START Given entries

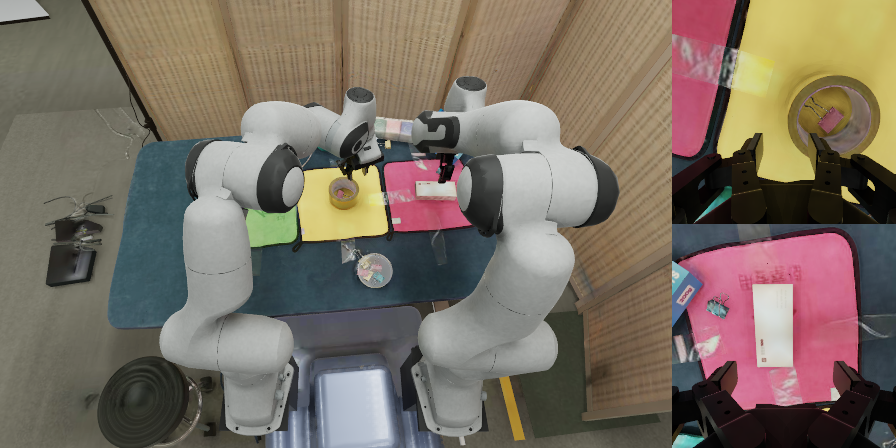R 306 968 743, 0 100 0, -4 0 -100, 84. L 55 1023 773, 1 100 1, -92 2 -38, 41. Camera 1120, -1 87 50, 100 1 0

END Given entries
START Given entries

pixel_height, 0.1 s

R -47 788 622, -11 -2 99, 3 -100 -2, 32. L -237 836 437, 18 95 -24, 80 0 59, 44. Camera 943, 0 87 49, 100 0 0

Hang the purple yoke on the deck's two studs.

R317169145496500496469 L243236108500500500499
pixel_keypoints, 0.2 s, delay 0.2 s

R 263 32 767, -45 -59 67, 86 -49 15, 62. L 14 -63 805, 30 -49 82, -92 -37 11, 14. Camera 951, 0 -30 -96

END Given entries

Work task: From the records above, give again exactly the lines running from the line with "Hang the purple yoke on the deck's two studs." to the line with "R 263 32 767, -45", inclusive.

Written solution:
Hang the purple yoke on the deck's two studs.

R317169145496500496469 L243236108500500500499
pixel_keypoints, 0.2 s, delay 0.2 s

R 263 32 767, -45 -59 67, 86 -49 15, 62. L 14 -63 805, 30 -49 82, -92 -37 11, 14. Camera 951, 0 -30 -96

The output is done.